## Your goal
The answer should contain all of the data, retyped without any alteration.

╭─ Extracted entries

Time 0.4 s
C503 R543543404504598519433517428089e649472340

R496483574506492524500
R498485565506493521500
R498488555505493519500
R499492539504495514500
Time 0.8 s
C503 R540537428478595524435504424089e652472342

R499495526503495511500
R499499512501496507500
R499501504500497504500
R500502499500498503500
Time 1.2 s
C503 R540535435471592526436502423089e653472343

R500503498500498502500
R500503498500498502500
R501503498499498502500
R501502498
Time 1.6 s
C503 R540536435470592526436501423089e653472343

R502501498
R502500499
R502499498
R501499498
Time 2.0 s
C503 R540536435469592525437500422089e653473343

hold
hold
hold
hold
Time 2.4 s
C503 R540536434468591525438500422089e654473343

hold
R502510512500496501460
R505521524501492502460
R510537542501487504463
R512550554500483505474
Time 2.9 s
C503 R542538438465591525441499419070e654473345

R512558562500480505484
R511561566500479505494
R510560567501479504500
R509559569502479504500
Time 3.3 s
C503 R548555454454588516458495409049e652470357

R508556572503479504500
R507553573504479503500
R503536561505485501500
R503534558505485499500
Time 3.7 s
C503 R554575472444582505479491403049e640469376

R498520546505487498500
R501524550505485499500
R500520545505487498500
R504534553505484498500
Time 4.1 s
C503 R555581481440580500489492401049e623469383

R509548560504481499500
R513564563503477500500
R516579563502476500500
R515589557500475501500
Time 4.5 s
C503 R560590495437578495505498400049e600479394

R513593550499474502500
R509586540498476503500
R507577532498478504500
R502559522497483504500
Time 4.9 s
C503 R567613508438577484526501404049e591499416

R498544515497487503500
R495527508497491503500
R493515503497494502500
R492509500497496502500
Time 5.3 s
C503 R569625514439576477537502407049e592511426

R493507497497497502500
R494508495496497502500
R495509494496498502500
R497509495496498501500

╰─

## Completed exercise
Time 0.4 s
C503 R543543404504598519433517428089e649472340

R496483574506492524500
R498485565506493521500
R498488555505493519500
R499492539504495514500
Time 0.8 s
C503 R540537428478595524435504424089e652472342

R499495526503495511500
R499499512501496507500
R499501504500497504500
R500502499500498503500
Time 1.2 s
C503 R540535435471592526436502423089e653472343

R500503498500498502500
R500503498500498502500
R501503498499498502500
R501502498
Time 1.6 s
C503 R540536435470592526436501423089e653472343

R502501498
R502500499
R502499498
R501499498
Time 2.0 s
C503 R540536435469592525437500422089e653473343

hold
hold
hold
hold
Time 2.4 s
C503 R540536434468591525438500422089e654473343

hold
R502510512500496501460
R505521524501492502460
R510537542501487504463
R512550554500483505474
Time 2.9 s
C503 R542538438465591525441499419070e654473345

R512558562500480505484
R511561566500479505494
R510560567501479504500
R509559569502479504500
Time 3.3 s
C503 R548555454454588516458495409049e652470357

R508556572503479504500
R507553573504479503500
R503536561505485501500
R503534558505485499500
Time 3.7 s
C503 R554575472444582505479491403049e640469376

R498520546505487498500
R501524550505485499500
R500520545505487498500
R504534553505484498500
Time 4.1 s
C503 R555581481440580500489492401049e623469383

R509548560504481499500
R513564563503477500500
R516579563502476500500
R515589557500475501500
Time 4.5 s
C503 R560590495437578495505498400049e600479394

R513593550499474502500
R509586540498476503500
R507577532498478504500
R502559522497483504500
Time 4.9 s
C503 R567613508438577484526501404049e591499416

R498544515497487503500
R495527508497491503500
R493515503497494502500
R492509500497496502500
Time 5.3 s
C503 R569625514439576477537502407049e592511426

R493507497497497502500
R494508495496497502500
R495509494496498502500
R497509495496498501500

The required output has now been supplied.